Der Brief

4,80 Stern(e) 8 Bewertungen

Mimi

Mitglied
Diese Zeilen sind für dich, weil diese ganze Sache zwischen uns, momentan das Einzige ist, woran ich denken kann.

Ich weiß gar nicht mehr, wie lange es her ist, seit du in die alte Finca aus weißem Naturstein eingezogen bist.
Manchmal kommt es mir wie eine Ewigkeit vor und manchmal, als wäre dein Einzug erst gestern gewesen.

Es war März.
Das weiß ich, weil die vielen Büsche und Bäume auf deinem Grundstück noch nicht in der Blüte standen und einen kleinen Einblick durch das große Fenster in dein Wohnzimmer erlaubten. Das Erste, was ich damals von dir sah, war ein wuscheliger Haarschopf. Dein schwarzes Haar, welches mir so intensiv-dunkel vorkam, dass es förmlich das Weiß der kahlen Wand hinter dir zu absorbieren schien.
Ich erinnere mich noch sehr gut an diesen Moment. Ich war gerade erst wieder aus Málaga zurück, stand wie angewurzelt in meiner Küche vor dem Fenster und konnte nicht aufhören dich anzustarren.
Einige Tage später, klopfte es nachmittags an meiner Tür.
Du hast mir mal erzählt, du würdest keine andere Person kennen, die so einen altmodischen und grässlichen Türklopfer freiwillig an der Tür hängen hatte.
Ich habe dir nie erzählt, dass dieser Türklopfer ein Erbstück ist. Eigentlich ist das ganze Haus ein Erbstück und oft fühle ich mich selbst wie eins.
Beeinflusst, verformt von unzähligen Vorbesitzern.
Und da standst du nun, direkt vor mir. Auf deinen Lippen lag dieses unsichere Lächeln und dein Blick huschte ständig zur Seite, als würde dort jemand mit einem Plakat stehen, von dem du die ganze Zeit deinen Text ablesen würdest.
Deine rechte Hand umschloss den Hals einer Weinflasche, die du mir schwungvoll entgegen hieltst. Ein Châtaeu Margaux aus dem Jahrgang 1961.
Ich wusste bereits vom ersten Augenblick an, dass ich mit dir schlafen wollte. Und ehrlich gesagt, will ich es immer noch.
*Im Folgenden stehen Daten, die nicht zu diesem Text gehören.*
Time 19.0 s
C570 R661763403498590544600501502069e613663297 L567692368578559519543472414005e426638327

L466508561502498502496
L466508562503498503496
Sogar jetzt in diesem Moment, wo ich dir diese Zeilen schreibe und hunderte von Kilometern zwischen uns liegen.
In dieser Nacht träumte ich das erste Mal von dir. Eigentlich war es nur dieser eine, immer wiederkehrende Traum, der mich noch heute plagt.
In diesem Traum stand ich meistens neben einem Bett, nackt und frierend, während sich vor mir eine Gestalt aufbaute. Oft hatte diese Gestalt das Gesicht meines Vaters oder das lederartige Gesicht von Señor Báez, meinem Chef aus der Redaktion. Manchmal waren es die Gesichter von Menschen, denen ich nur flüchtig auf der Straße begegnet war.
Aber in dieser Nacht war es dein Gesicht. Du schlugst mich abermals mit der flachen Hand , so fest und so lange, bis ich aus der Nase blutend, erschöpft auf das Bett fiel.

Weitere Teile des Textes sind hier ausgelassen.